How yeast responds to change: Development of new protocol provides key to measuring complete set of yeast protein levels

How yeast responds to change: Development of new protocol provides key to measuring complete set of yeast protein levels
To uncover the fission yeast proteome, an infrared image scanner (top left) is used to simultaneously analyze two fluorescent signals—red and green (center panels). More than 6,000 membrane-mounted samples can be tested at once by the arrayer (bottom right). Credit: 2012 Akihisa Matsuyama, RIKEN Advanced Science Institute

A procedure that allows accurate measurement of the levels of over 99% of the proteins generated by different strains of fission yeast could open the way for new laboratory applications of the species. Researchers should now be able to determine the direct impact of environmental change, life-cycle stage, and gene mutations, deletions and activity on this model organism.

The protocol, developed by Minoru Yoshida and Akihisa Matsuyama of RIKEN's Advanced Science Institute in Wako, together with colleagues from the University of Namur in Belgium, has successfully been manually implemented to study the effect of . The researchers are confident, however, that it could easily be automated.

The advent of high-throughput genome sequencing has meant that complete genome sequences are readily available for many micro-organisms, allowing molecular biologists to deduce their protein sets—known as proteomes. This opens up the possibility of studying the proteome itself, and in particular how protein levels respond to changes in genes, age or the environment.

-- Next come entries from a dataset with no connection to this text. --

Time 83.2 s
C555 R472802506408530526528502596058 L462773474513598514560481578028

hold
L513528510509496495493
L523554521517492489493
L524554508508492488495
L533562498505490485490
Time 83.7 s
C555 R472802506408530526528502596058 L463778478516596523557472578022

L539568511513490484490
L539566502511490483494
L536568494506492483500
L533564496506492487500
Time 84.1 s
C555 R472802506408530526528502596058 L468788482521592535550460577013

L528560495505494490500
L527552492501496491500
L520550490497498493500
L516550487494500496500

Fission yeast (Schizosaccharomyces pombe) has become a useful model for human genetic systems because it shares many similar genes and is easy to handle in the laboratory. The approximately 5000-gene fission was first published in 2002, but several significant hurdles have prevented researchers determining accurate levels of all the proteins it generates. One obstacle was the yeast cell wall, which makes it difficult to extract proteins from the cell for analysis. In earlier work, Yoshida and colleagues successfully developed a means of bursting these cell walls to prepare mixtures of the proteins inside.

The new procedure allows comparison of the proteomes of different strains of yeast—typically a normal 'wild-type' strain with a genetic mutant or a strain raised in a specific environment. Specifically, it relies on tagging of open reading frames (ORFs)—the sections of chromosomes where proteins are encoded—with a small tag which is recognized by a fluorescently labeled antibody. The researchers introduced the tags to the strains of interest by means of a 'mass mating' from which only yeast progeny containing tagged ORFs were selected. The level of each protein could then be determined using a fluorescence scanner.

"We are now using the protocol to study the molecular mechanisms of ageing," says Matsuyama. "Proteins whose levels reproducibly alter after the yeast cells stop division can provide us with markers for age."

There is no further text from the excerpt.